Запах. Вот, наверно, что Диму выводит из равновесия. Он привык принюхиваться к людям, с которыми имеет дело — звериная такая привычка. Он может описать человека по одному его запаху. А вот Артур Андреевич пахнет странно, необъяснимо — Волков не понимает ничего, что с ним связано, это и сбивает с толку. Даже пиджак несет запах скорее одеколона, но не нормальный человеческий. Как будто Артур Андреевич вообще ничем себя не выдает.
— Может, сходить до столовой за чаем? — вслух размышляет учитель. В белой рубашке и коричневом жилете он выглядит совсем стройным, даже с уклоном в болезненную худобу. — На руки они посуду не выдают, но я могу договориться.
— Прекратите, — беззлобно и равнодушно говорит Дима, пытаясь пресечь на корню. Макеев не понимает.
— Чем я заслужил твое отношение? — мягко, но удивительно искренне спрашивает он. — Я сделал что-то не так? Скажи, что, и я постараюсь исправить.
— Нечего исправлять. — Дима прислоняется к стене у окна. Он не смотрит на собеседника, но по расположению теней и движению воздуха догадывается, что тот встает рядом, напротив стекла. Открывает, и в комнату врывается влажный сырой воздух. Дождь шумит на все голоса. — Просто прекратите. Хватит лезть со своей заботой. Займитесь более достойным.
— Достойным? — повторяет Артур Андреевич. — Хм. Чем же, например?
— У вас своя началка, че ко мне прицепились?
— Дим, я не прицепился. Ты сам сюда пришел, причем явно не на уроки. — Он снова улыбается, а вот глаза напряженные, плечи тоже. — В заботе нет ничего плохого. И в том, чтобы ее дарить, и в том, чтобы ее принимать. Это не должно тебя стыдить.
У Димы, кажется, уши краснеют: ему неловко, что кто-то видит насквозь то, что он сам пытается поглубже в себя запрятать. Выпаливает остро:
— Я не ребенок! Нахер мне сдались и жалость, и снисхождение!

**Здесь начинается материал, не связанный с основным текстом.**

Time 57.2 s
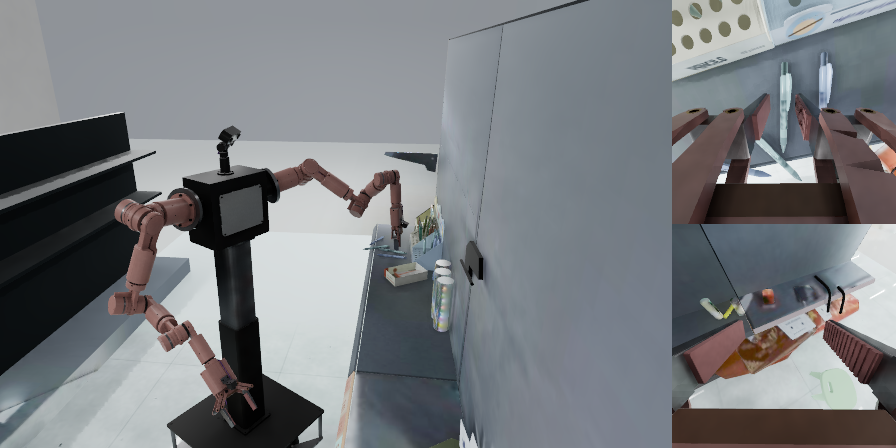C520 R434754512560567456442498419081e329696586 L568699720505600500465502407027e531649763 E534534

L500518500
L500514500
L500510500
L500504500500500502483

Пока учитель молчит, успевается переосмыслить сказанное. Вывод прост: слова правильные, не о чем жалеть. Затем Артур Андреевич задумчиво, как говорят разве что в старых философских фильмах, проговаривает:
— Ты прав, пожалуй. Я недооценил тебя. Из-за разницы в возрасте я не считаюсь с тобой и твоими мыслями, а это неправильно. Чувства понимаю, а мысли — нет. Ты имеешь полное право злиться и обижаться. Но прежде послушай тогда и мою историю…
Где-то в недрах школы дребезжит звонок, не затрагивая стены каморки. Артур Андреевич протягивает руку и выуживает из кармана своего пиджака две тонкие сигареты и зажигалку. Дима настолько изумлен их наличием, что даже соглашается автоматически; они раскуривают, отправляя дым в окно, где его смывает ливнем.